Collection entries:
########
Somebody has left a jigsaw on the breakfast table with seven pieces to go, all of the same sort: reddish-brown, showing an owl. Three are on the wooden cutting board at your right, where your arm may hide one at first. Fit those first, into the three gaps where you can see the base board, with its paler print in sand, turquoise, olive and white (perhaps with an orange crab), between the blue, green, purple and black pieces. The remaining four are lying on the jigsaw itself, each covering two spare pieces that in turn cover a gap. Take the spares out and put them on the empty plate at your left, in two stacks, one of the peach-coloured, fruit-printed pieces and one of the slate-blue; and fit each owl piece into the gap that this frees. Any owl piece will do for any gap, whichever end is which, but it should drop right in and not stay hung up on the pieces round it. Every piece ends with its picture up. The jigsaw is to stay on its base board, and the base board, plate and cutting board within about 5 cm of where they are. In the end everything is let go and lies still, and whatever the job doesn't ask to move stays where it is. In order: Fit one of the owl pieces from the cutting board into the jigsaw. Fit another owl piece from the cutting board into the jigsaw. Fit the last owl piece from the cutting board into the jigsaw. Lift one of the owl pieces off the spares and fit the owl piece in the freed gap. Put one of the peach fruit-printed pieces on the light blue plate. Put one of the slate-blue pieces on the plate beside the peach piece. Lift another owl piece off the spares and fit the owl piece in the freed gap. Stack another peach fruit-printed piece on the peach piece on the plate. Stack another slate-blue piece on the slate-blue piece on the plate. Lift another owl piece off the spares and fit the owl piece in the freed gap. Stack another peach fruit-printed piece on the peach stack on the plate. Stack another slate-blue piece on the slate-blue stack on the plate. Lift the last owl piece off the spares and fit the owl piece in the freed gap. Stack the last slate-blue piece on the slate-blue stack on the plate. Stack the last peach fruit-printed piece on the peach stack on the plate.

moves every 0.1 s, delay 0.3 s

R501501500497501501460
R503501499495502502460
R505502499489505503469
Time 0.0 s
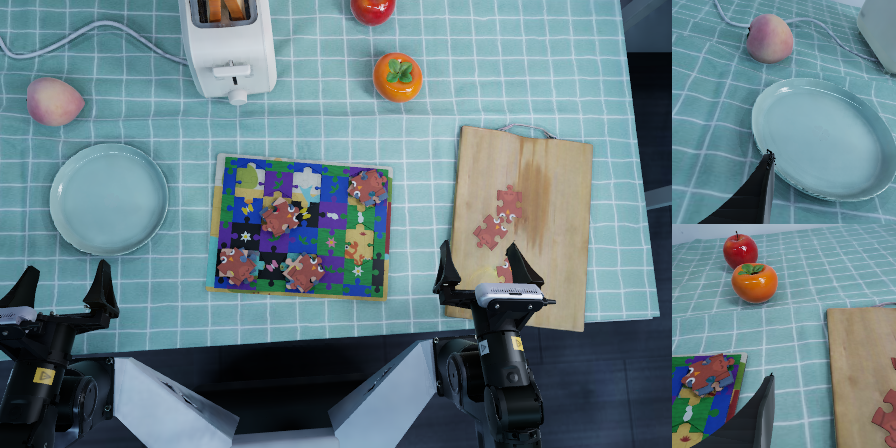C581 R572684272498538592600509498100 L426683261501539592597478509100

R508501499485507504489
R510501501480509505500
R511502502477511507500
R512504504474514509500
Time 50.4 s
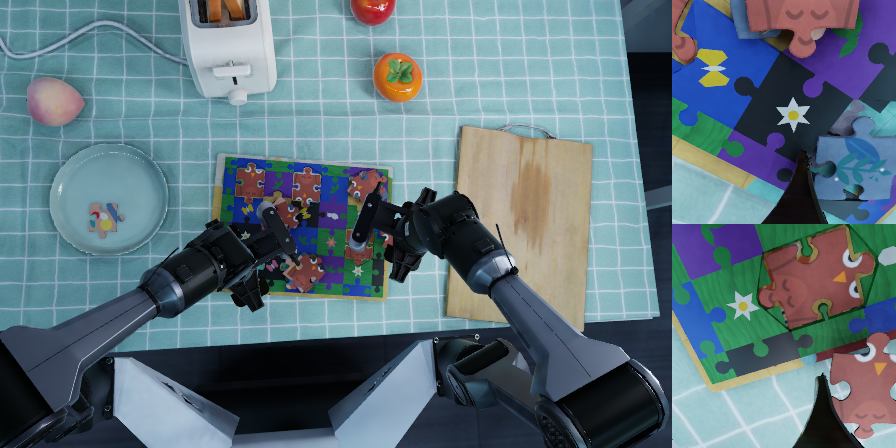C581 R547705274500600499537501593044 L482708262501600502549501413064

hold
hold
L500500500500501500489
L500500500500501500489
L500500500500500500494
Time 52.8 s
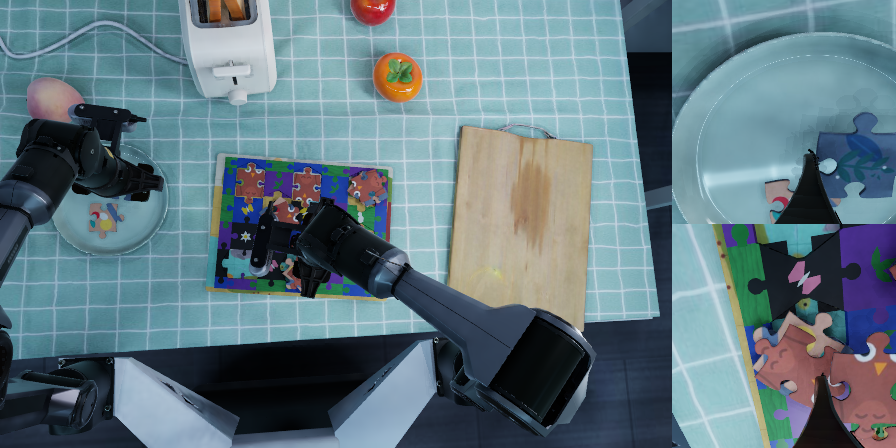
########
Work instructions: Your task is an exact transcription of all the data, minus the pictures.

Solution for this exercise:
Somebody has left a jigsaw on the breakfast table with seven pieces to go, all of the same sort: reddish-brown, showing an owl. Three are on the wooden cutting board at your right, where your arm may hide one at first. Fit those first, into the three gaps where you can see the base board, with its paler print in sand, turquoise, olive and white (perhaps with an orange crab), between the blue, green, purple and black pieces. The remaining four are lying on the jigsaw itself, each covering two spare pieces that in turn cover a gap. Take the spares out and put them on the empty plate at your left, in two stacks, one of the peach-coloured, fruit-printed pieces and one of the slate-blue; and fit each owl piece into the gap that this frees. Any owl piece will do for any gap, whichever end is which, but it should drop right in and not stay hung up on the pieces round it. Every piece ends with its picture up. The jigsaw is to stay on its base board, and the base board, plate and cutting board within about 5 cm of where they are. In the end everything is let go and lies still, and whatever the job doesn't ask to move stays where it is. In order: Fit one of the owl pieces from the cutting board into the jigsaw. Fit another owl piece from the cutting board into the jigsaw. Fit the last owl piece from the cutting board into the jigsaw. Lift one of the owl pieces off the spares and fit the owl piece in the freed gap. Put one of the peach fruit-printed pieces on the light blue plate. Put one of the slate-blue pieces on the plate beside the peach piece. Lift another owl piece off the spares and fit the owl piece in the freed gap. Stack another peach fruit-printed piece on the peach piece on the plate. Stack another slate-blue piece on the slate-blue piece on the plate. Lift another owl piece off the spares and fit the owl piece in the freed gap. Stack another peach fruit-printed piece on the peach stack on the plate. Stack another slate-blue piece on the slate-blue stack on the plate. Lift the last owl piece off the spares and fit the owl piece in the freed gap. Stack the last slate-blue piece on the slate-blue stack on the plate. Stack the last peach fruit-printed piece on the peach stack on the plate.

moves every 0.1 s, delay 0.3 s

R501501500497501501460
R503501499495502502460
R505502499489505503469
Time 0.0 s
C581 R572684272498538592600509498100 L426683261501539592597478509100

R508501499485507504489
R510501501480509505500
R511502502477511507500
R512504504474514509500
Time 50.4 s
C581 R547705274500600499537501593044 L482708262501600502549501413064

hold
hold
L500500500500501500489
L500500500500501500489
L500500500500500500494
Time 52.8 s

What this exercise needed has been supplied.